Non ti erano mai piaciuti i clown.
Li trovavi ridicoli e persino un po' bruttini, con quel loro nasone rosso e quei modi di fare sempre sorridenti, sempre allegri.
Erano ipocriti.
Erano un'orribile maschera dietro alla quale si celavano mostri e situazioni difficili, complicate.
Magari un'infanzia abusata oppure un lutto in famiglia.
Nessun sorrideva sempre.
Nessuno.

Tranne lui, vero Harley?

Fissavi un punto indefinito oltre la sua spalla, il pipistrello una figura d'incubo e tenebra.
Pareva prendere consistenza solida tutta quell'oscurità attorno al Cavaliere di Gotham, tra le braccia un fantoccio di stracci e biacca.

No.

Non poteva essere vero.
Era uno scherzo.
Uno degli scherzi di Mr. J.
Adesso lui si sarebbe alzato e avrebbe urlato bam!, ficcando un bel proiettile nella testa cornuta del pipistrello.
Giusto?

"Il TITAN è parte di lui, delle sue cellule. Mi dispiace. Il processo non è reversibile."

Tra i cirri grigiastri di un cielo scuro e livido avevi appreso appieno la verità.
Sotto una pioggia battente avevi schiaffeggiato a sangue il pipistrello, lasciando che fosse una punizione tutta femminile e un po' blanda a corrodergli l'animo.
Non si era scansato, depositandolo sul cofano della macchina di Gordon.
Ansante, ti eri afflosciata su te stessa, diventando una massa liquida e fragile, quasi uno stelo in mezzo a una tempesta.

Fa male.

Faceva un male cane.
Oltre la follia, oltre gli strati di arroganza e supponenza, oltre il tuo titolo di 'arlecchino', faceva terribilmente male.
Eri carne viva e bruciante, un nodo d'amore e pazzia ormai rappreso.
Eri polvere e presto il vento della baia ti avrebbe spazzato via.
Per sempre.

Vendetta, mia cara, vendetta. Cosa c'è di più dolce?

Gettavi uno sguardo allucinato ai tuoi sottoposti, grattando e grattando, consumando ciò che rimaneva della tua mente.
Non l'avevi neppure pianificata: semplicemente, avevi agito.
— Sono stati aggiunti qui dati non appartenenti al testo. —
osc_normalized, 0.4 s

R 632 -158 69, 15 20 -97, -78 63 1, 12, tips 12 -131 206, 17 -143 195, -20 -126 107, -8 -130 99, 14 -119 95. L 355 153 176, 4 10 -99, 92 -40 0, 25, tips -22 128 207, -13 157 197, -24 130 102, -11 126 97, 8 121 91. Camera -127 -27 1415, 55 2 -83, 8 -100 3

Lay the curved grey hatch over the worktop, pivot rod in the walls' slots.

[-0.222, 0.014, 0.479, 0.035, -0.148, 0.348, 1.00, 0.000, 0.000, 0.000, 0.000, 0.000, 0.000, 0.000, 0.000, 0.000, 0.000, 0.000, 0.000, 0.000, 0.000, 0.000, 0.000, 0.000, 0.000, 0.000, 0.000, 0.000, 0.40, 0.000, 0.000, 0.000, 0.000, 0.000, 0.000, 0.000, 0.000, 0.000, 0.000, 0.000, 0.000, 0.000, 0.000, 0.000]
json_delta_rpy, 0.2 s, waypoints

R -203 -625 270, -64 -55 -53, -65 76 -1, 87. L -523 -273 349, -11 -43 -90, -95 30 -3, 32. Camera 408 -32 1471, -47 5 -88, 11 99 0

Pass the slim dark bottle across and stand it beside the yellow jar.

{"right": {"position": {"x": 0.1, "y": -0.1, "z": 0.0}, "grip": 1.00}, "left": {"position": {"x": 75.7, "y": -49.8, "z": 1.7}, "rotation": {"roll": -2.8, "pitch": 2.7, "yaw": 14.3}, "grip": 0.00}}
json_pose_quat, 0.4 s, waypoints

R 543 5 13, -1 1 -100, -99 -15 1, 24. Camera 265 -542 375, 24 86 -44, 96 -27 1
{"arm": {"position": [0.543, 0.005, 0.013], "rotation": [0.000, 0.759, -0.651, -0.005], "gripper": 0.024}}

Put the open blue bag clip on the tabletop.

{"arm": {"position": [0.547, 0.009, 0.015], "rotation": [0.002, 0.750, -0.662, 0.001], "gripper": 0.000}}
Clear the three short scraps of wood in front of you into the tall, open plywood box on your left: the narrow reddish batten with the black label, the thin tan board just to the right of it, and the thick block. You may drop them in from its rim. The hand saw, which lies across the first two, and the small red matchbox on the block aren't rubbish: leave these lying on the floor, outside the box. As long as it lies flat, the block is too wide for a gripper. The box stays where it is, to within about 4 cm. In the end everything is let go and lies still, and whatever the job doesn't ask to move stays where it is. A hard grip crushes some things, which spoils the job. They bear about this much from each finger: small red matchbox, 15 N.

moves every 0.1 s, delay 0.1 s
"Sei una stupida, Harley. Stupida."

Così aveva motteggiato 'la rossa', lasciando che le sue piante parlassero per lei.
Amava un uomo - un pagliaccio - con tutto il cuore e lei la chiamava stupida.
Amava e non cercava consolazioni solitarie, al contrario di Ivy, che degli uomini aveva fatto l'imago spietata del mondo.
Amava e piangeva.

"Non è certo una persona raccomandabile il Joker."

Certo.
Perché lo era invece un pipistrello brutale e violento, vero Selina?
Com'era fare l'amore con la notte e il sangue, eh, Selina?
Era bello? Era piacevole? Era eccitante?
Tra le braccia di una bestia ti eri sentita, infine, umana?

Avevi scosso la testa con forza, i capelli che frustavano l'aria circostante.
Ti eri guardata allo specchio, tra il fumo e il vetro scomposto l'immagine di una donna avvizzita, rancorosa.
Un mucchio di balle e belle parole, ecco cosa erano quelle due.
Un pianta carnivora e menefreghista era Ivy, un bacio dal sapore dell'odio e un sorriso che era fiele e falsità.
Una gatta randagia e traditrice era invece Selina, buona solo a correre dietro a un topo con le ali.

Avevi sorriso: un sorriso sgradevole, che non raggiungeva veramente gli occhi.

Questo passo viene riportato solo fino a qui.